La France insoumise a des démangeaisons à la patrie et cela ne transpire pas seulement dans son nom. Tout le monde se rappelle comment le tricolore est venu remplacer le rouge dans les rassemblements préélectoraux organisés autour de Mélenchon, ce qui n’est déjà pas un bon signal et rappelle de très mauvais souvenirs (cf. « Quand la gauche singeait le fascisme », RésisteR ! #52, novembre 2017). Cette prise de distance vis-à-vis de l’internationalisme ouvrier trouve son origine dans la stratégie électoraliste de la FI, comme pour le PCF qui l’a pratiquée bien avant elle. Quand on pense que le changement politique passe par la prise du pouvoir d’État plutôt que par son renversement, on finit par attraper un strabisme qui fait voir le cadre national comme le cadre idéal. Et la pente est plus que savonneuse.

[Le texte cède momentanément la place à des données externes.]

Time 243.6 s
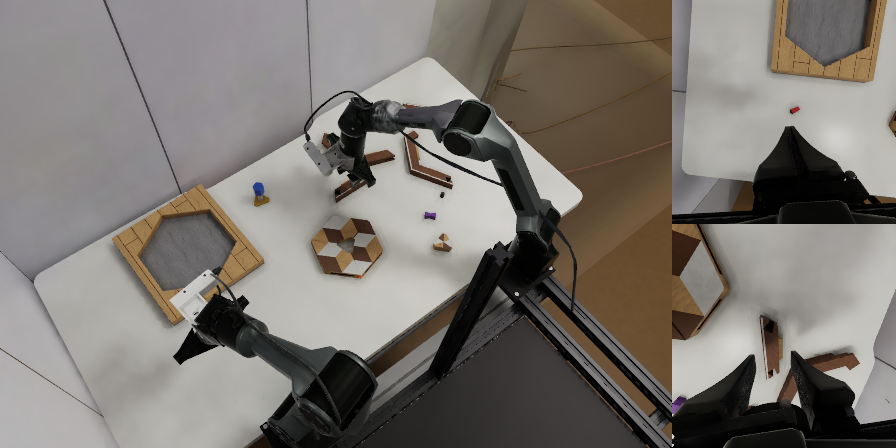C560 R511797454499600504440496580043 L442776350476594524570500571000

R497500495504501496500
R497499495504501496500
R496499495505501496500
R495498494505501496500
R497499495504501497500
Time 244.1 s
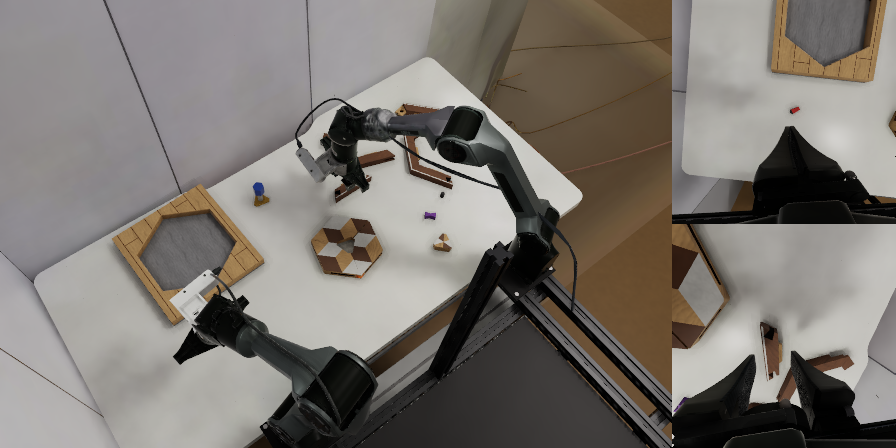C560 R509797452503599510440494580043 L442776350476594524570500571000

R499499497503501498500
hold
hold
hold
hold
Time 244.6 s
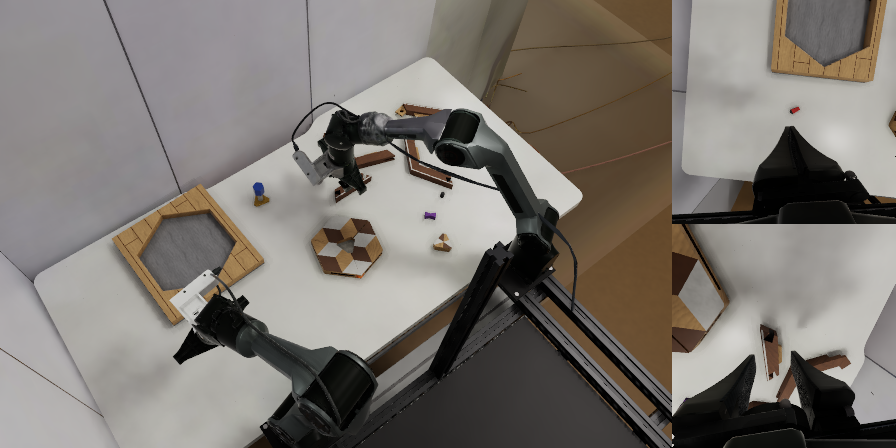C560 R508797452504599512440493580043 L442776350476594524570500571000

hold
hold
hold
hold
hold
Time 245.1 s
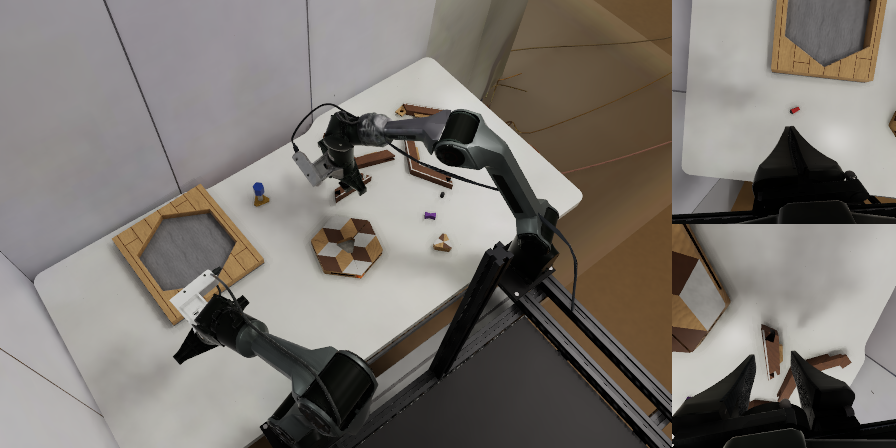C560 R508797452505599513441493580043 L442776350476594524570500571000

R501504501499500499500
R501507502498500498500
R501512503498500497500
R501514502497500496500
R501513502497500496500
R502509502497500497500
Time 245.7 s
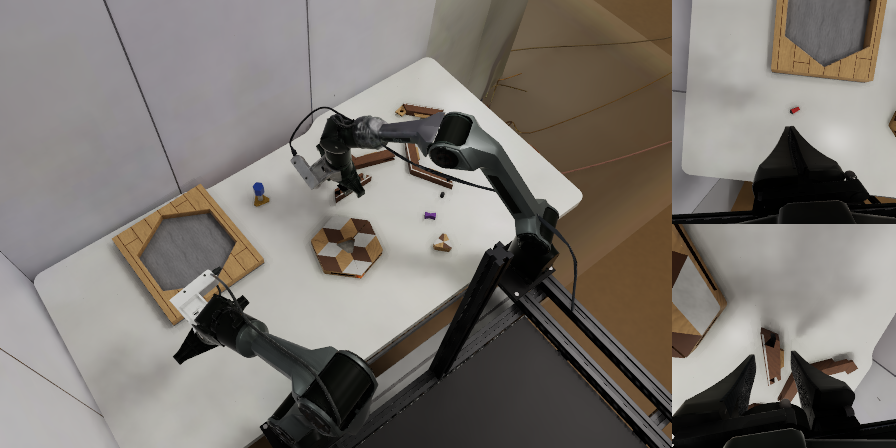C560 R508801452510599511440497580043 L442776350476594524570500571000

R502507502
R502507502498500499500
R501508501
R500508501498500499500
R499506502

Il y a un porte-parole national de la FI qui affiche une belle constance en la matière et dont les errements éditoriaux devraient alerter celles et ceux des Insoumis qui ne sont pas totalement gagné∙es par le nationalisme. Il s’agit de Djordje Kuzmanovic, représentant défense et international à la FI et au Parti de gauche, ancien officier de l’armée française… qui n’a manifestement pas totalement rompu avec les valeurs de sa carrière militaire. Kuzmanovic s’était déjà signalé par un affichage sur le site pro-Kremlin Sputniknews fin 2016 et ses prises de position tant vis-à-vis de Vladimir Poutine qu’à l’égard de Bachar el-Assad révélant un tropisme « anti-impérialiste » mal digéré, surtout orienté contre l’impérialisme états-unien mais aucunement sensible au piétinement des droits des peuples par la Russie ou la Syrie. Mais après tout, du côté des Insoumis, il n’est pas le seul, comme en témoigne la chronique sur Le Media du 23 février où Claude El Khal renvoie dos à dos le régime syrien et les milices islamistes pour justifier, en creux, le bombardement des habitant∙es de la Ghouta par le régime.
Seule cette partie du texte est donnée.